Une option évidente serait de renforcer les capacités de réparation et de maintenance. Actuellement, une vulnérabilité importante découle de la dépendance excessive à l’égard des navires de réparation chinois. La robustesse de l’industrie maritime chinoise et les investissements soutenus par l’État dans les télécommunications mondiales ont contribué à positionner la nation asiatique comme un acteur majeur dans le domaine des navires de réparation de câbles.

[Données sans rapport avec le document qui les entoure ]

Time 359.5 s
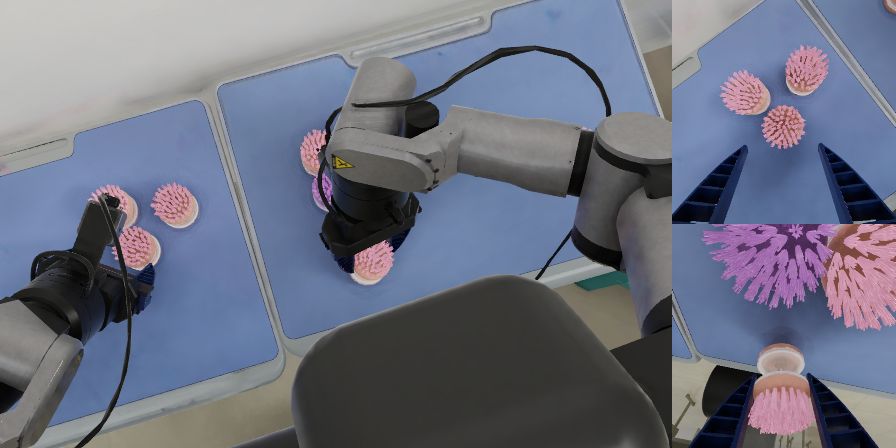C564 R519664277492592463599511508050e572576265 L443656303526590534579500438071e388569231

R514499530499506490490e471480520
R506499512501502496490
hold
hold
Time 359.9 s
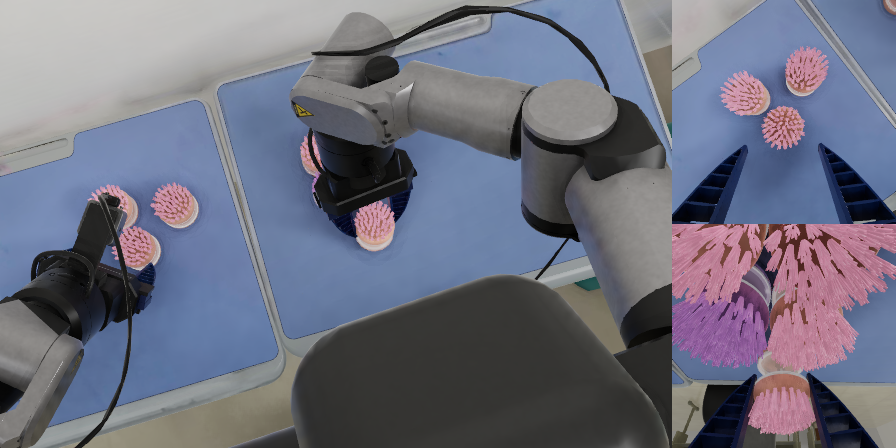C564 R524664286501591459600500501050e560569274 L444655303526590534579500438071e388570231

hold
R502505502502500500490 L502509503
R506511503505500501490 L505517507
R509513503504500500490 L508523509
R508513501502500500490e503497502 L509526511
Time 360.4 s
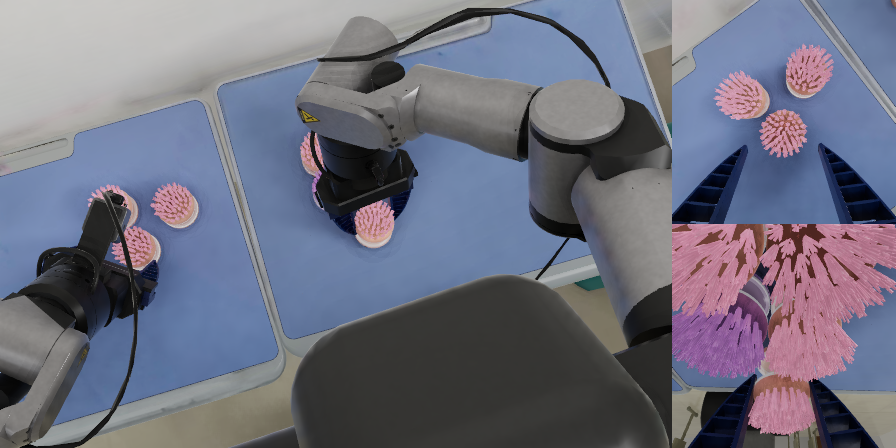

La protection des câbles sous-marins ne devrait pas, à mon avis, être considérée comme la responsabilité d’une seule nation, mais comme une priorité collective pour tous les pays qui dépendent de ces infrastructures. À ce titre, des cadres et accords internationaux pourraient faciliter le partage d’informations, normaliser les protocoles de sécurité et établir des mécanismes de réaction rapide en cas de rupture de câble.
Mais de tels efforts internationaux iraient à contre-courant. Les incidents survenus à Taïwan, en mer Baltique et ailleurs surviennent alors que la concurrence entre les grandes puissances s’intensifie entre les États-Unis et la Chine.
En développant une technologie permettant de couper des câbles en eaux profondes, la Chine envoie peut-être un message d’intention. Parallèlement, l’approche « America First » de l’administration Trump marque un changement qui pourrait compliquer les efforts visant à favoriser des partenariats pour le bien commun.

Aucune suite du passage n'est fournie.